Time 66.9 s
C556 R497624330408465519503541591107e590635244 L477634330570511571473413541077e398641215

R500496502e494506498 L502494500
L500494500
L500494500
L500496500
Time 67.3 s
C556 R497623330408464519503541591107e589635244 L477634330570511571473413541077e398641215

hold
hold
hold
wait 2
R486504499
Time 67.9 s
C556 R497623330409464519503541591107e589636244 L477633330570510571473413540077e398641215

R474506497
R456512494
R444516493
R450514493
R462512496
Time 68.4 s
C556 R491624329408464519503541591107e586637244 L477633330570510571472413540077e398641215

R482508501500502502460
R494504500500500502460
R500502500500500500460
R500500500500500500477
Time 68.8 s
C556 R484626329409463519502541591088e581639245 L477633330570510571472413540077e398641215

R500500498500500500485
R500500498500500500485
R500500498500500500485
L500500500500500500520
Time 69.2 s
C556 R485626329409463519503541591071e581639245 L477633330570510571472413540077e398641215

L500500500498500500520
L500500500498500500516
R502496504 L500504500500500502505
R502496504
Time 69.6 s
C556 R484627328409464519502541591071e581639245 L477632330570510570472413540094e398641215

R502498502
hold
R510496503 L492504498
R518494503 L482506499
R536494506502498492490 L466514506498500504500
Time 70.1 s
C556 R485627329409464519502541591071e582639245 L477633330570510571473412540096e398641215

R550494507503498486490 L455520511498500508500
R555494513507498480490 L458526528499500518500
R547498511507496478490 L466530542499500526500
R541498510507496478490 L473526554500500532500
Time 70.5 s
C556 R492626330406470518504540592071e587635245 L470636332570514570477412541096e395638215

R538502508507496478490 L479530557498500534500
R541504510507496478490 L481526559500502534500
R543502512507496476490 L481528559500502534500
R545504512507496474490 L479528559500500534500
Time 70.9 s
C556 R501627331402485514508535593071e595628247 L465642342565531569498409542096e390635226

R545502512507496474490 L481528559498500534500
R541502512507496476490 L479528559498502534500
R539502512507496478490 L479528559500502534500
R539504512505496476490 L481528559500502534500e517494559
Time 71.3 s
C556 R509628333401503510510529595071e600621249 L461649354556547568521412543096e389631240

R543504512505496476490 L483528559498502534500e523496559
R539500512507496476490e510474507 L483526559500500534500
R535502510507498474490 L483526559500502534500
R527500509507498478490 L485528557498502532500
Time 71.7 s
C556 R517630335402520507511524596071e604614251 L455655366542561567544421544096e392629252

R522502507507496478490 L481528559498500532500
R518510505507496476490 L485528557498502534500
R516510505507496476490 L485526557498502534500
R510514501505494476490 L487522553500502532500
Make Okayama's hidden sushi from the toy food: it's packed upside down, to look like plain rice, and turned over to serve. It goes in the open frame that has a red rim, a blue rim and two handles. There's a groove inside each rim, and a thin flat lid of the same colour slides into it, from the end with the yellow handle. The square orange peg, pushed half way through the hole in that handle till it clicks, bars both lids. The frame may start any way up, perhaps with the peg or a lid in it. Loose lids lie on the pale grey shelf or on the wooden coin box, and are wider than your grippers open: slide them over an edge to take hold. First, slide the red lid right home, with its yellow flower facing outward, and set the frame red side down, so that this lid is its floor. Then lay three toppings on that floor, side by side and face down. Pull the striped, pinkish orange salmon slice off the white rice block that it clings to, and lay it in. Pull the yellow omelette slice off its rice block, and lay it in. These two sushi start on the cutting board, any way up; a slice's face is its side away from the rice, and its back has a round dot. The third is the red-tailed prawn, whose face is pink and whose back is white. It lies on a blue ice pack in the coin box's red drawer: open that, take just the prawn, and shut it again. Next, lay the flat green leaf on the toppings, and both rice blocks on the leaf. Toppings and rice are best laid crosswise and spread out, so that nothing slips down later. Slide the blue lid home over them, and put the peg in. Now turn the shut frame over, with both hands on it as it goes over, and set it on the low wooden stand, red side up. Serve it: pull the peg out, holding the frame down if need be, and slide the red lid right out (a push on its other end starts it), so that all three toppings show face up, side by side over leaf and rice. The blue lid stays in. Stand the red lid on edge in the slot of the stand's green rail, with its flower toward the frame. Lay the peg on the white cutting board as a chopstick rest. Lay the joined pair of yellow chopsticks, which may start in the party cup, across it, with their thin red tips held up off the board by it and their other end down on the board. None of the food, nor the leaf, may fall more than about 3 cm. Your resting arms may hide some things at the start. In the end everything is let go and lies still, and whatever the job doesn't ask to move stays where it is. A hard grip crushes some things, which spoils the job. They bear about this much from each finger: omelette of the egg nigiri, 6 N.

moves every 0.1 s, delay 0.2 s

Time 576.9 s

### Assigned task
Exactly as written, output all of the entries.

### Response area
Time 66.9 s
C556 R497624330408465519503541591107e590635244 L477634330570511571473413541077e398641215

R500496502e494506498 L502494500
L500494500
L500494500
L500496500
Time 67.3 s
C556 R497623330408464519503541591107e589635244 L477634330570511571473413541077e398641215

hold
hold
hold
wait 2
R486504499
Time 67.9 s
C556 R497623330409464519503541591107e589636244 L477633330570510571473413540077e398641215

R474506497
R456512494
R444516493
R450514493
R462512496
Time 68.4 s
C556 R491624329408464519503541591107e586637244 L477633330570510571472413540077e398641215

R482508501500502502460
R494504500500500502460
R500502500500500500460
R500500500500500500477
Time 68.8 s
C556 R484626329409463519502541591088e581639245 L477633330570510571472413540077e398641215

R500500498500500500485
R500500498500500500485
R500500498500500500485
L500500500500500500520
Time 69.2 s
C556 R485626329409463519503541591071e581639245 L477633330570510571472413540077e398641215

L500500500498500500520
L500500500498500500516
R502496504 L500504500500500502505
R502496504
Time 69.6 s
C556 R484627328409464519502541591071e581639245 L477632330570510570472413540094e398641215

R502498502
hold
R510496503 L492504498
R518494503 L482506499
R536494506502498492490 L466514506498500504500
Time 70.1 s
C556 R485627329409464519502541591071e582639245 L477633330570510571473412540096e398641215

R550494507503498486490 L455520511498500508500
R555494513507498480490 L458526528499500518500
R547498511507496478490 L466530542499500526500
R541498510507496478490 L473526554500500532500
Time 70.5 s
C556 R492626330406470518504540592071e587635245 L470636332570514570477412541096e395638215

R538502508507496478490 L479530557498500534500
R541504510507496478490 L481526559500502534500
R543502512507496476490 L481528559500502534500
R545504512507496474490 L479528559500500534500
Time 70.9 s
C556 R501627331402485514508535593071e595628247 L465642342565531569498409542096e390635226

R545502512507496474490 L481528559498500534500
R541502512507496476490 L479528559498502534500
R539502512507496478490 L479528559500502534500
R539504512505496476490 L481528559500502534500e517494559
Time 71.3 s
C556 R509628333401503510510529595071e600621249 L461649354556547568521412543096e389631240

R543504512505496476490 L483528559498502534500e523496559
R539500512507496476490e510474507 L483526559500500534500
R535502510507498474490 L483526559500502534500
R527500509507498478490 L485528557498502532500
Time 71.7 s
C556 R517630335402520507511524596071e604614251 L455655366542561567544421544096e392629252

R522502507507496478490 L481528559498500532500
R518510505507496476490 L485528557498502534500
R516510505507496476490 L485526557498502534500
R510514501505494476490 L487522553500502532500
Make Okayama's hidden sushi from the toy food: it's packed upside down, to look like plain rice, and turned over to serve. It goes in the open frame that has a red rim, a blue rim and two handles. There's a groove inside each rim, and a thin flat lid of the same colour slides into it, from the end with the yellow handle. The square orange peg, pushed half way through the hole in that handle till it clicks, bars both lids. The frame may start any way up, perhaps with the peg or a lid in it. Loose lids lie on the pale grey shelf or on the wooden coin box, and are wider than your grippers open: slide them over an edge to take hold. First, slide the red lid right home, with its yellow flower facing outward, and set the frame red side down, so that this lid is its floor. Then lay three toppings on that floor, side by side and face down. Pull the striped, pinkish orange salmon slice off the white rice block that it clings to, and lay it in. Pull the yellow omelette slice off its rice block, and lay it in. These two sushi start on the cutting board, any way up; a slice's face is its side away from the rice, and its back has a round dot. The third is the red-tailed prawn, whose face is pink and whose back is white. It lies on a blue ice pack in the coin box's red drawer: open that, take just the prawn, and shut it again. Next, lay the flat green leaf on the toppings, and both rice blocks on the leaf. Toppings and rice are best laid crosswise and spread out, so that nothing slips down later. Slide the blue lid home over them, and put the peg in. Now turn the shut frame over, with both hands on it as it goes over, and set it on the low wooden stand, red side up. Serve it: pull the peg out, holding the frame down if need be, and slide the red lid right out (a push on its other end starts it), so that all three toppings show face up, side by side over leaf and rice. The blue lid stays in. Stand the red lid on edge in the slot of the stand's green rail, with its flower toward the frame. Lay the peg on the white cutting board as a chopstick rest. Lay the joined pair of yellow chopsticks, which may start in the party cup, across it, with their thin red tips held up off the board by it and their other end down on the board. None of the food, nor the leaf, may fall more than about 3 cm. Your resting arms may hide some things at the start. In the end everything is let go and lies still, and whatever the job doesn't ask to move stays where it is. A hard grip crushes some things, which spoils the job. They bear about this much from each finger: omelette of the egg nigiri, 6 N.

moves every 0.1 s, delay 0.2 s

Time 576.9 s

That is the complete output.